I take that back. It actually started when I was twelve years old with a boy named Lance who smiled at me twice and I thought I might faint. Lance and I skated during the couple’s song when I was in sixth grade; he held my hand and we roller-skated in darkness, traveling in mindless circles amid the flashing neon lights. I knew it was a pity skate—he was popular and sporty while I had coke-bottle glasses and made straight A’s—but even so, it crushed me when I found out he told his friends I wasn’t pretty enough, or “well-developed” enough for him. That was when I first recognized there was a problem with the male species and tried to keep a safe distance from them.
Anyway, zooming ahead through ten years of childish fairytale romances and transient Prince Charmings, I met Adam. He wasn’t even my type. He was bulky, like a beer keg, and sort of pig-like, with an upturned nose, but he had a soft quality that made me think he was part puppy. It must have been his eyes; those sad, green eyes.
He asked me out to coffee when we met, which was, ironically, inside of a coffee shop. But he was on his way out at the time, so we made a date for the following Sunday. I don’t know what possessed me to go—I have never been interested in beer kegs, not even during my young and hardly-wild undergraduate days—but I showed up that day wearing my Sunday best: gym shorts and a tank top, so I could hit the gym right after.
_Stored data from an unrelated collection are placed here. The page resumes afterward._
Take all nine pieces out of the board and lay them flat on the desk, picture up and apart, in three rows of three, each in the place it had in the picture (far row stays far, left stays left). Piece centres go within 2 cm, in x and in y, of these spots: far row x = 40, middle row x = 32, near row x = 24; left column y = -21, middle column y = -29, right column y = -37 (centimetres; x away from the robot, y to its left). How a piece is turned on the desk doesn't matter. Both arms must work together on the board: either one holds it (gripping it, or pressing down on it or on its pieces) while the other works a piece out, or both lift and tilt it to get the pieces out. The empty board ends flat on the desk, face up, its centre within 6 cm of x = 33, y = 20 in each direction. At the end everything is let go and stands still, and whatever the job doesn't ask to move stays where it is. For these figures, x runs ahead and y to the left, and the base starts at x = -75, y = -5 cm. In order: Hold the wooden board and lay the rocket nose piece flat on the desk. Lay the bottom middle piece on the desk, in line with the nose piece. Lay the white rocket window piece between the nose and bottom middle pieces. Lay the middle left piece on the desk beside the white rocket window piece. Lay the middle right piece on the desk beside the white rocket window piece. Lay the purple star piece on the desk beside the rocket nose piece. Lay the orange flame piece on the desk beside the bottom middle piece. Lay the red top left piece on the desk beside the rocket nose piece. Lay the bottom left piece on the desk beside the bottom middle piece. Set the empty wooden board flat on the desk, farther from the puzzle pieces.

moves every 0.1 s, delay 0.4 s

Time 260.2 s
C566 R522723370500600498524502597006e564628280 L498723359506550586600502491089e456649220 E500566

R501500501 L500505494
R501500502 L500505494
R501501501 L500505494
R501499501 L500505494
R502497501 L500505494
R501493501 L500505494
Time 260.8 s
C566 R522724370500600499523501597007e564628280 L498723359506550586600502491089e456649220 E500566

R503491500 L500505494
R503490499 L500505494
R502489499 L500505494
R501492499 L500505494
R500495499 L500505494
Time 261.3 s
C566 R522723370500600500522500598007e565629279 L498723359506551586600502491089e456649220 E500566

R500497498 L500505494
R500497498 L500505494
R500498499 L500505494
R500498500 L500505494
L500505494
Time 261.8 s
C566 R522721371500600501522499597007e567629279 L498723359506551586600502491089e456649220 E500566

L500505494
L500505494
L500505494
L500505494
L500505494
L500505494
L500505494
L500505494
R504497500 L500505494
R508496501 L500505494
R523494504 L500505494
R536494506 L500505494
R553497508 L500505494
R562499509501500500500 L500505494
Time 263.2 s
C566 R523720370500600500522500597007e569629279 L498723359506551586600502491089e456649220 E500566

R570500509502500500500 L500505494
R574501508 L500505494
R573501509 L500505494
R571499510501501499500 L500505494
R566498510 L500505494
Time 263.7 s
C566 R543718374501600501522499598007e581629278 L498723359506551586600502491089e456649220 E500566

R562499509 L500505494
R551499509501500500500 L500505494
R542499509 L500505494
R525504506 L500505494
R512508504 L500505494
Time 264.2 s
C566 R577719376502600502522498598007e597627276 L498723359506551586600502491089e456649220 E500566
Unfortunately for my weekly workout goals, our coffee date lasted four hours, and I did not make it to the treadmill as planned. He turned out to be charming and funny and all of those things that make one lose track of time. He seemed impressed by me, too, and given that I had put up no frills on our Starbucks “appointment,” I was impressed that he was impressed. And then there were those sad eyes. They’d plead and grovel even when they were smiling, and I couldn’t help but want to hug the poor giant every time he looked at me in that questioning way.
So that’s how it began. He liked me and I was indifferent. And then I liked him and he turned into a troll. Such is the way of love. Despite his thick skull and womanzing habits, I continued to see him as the knight in shining bronze that I fell for, just like a dead weight in a shallow pool. It wasn’t until I met Stanley that the love blinders were removed and I saw Adam for who he really was.
Stanley was different. Stanley was subtle. He hovered unassumingly in the friend zone while I moped and wallowed over Adam. He made me dinners with sweet potatoes and took me to plays and brought me ice-cream drumsticks. He was chiseled and solid, the anti-Adam, but he lacked the forceful confidence that the barreling beer keg had. His eyes were piercing, and yet they were palest blue I’ve ever seen, and his gaze went on forever.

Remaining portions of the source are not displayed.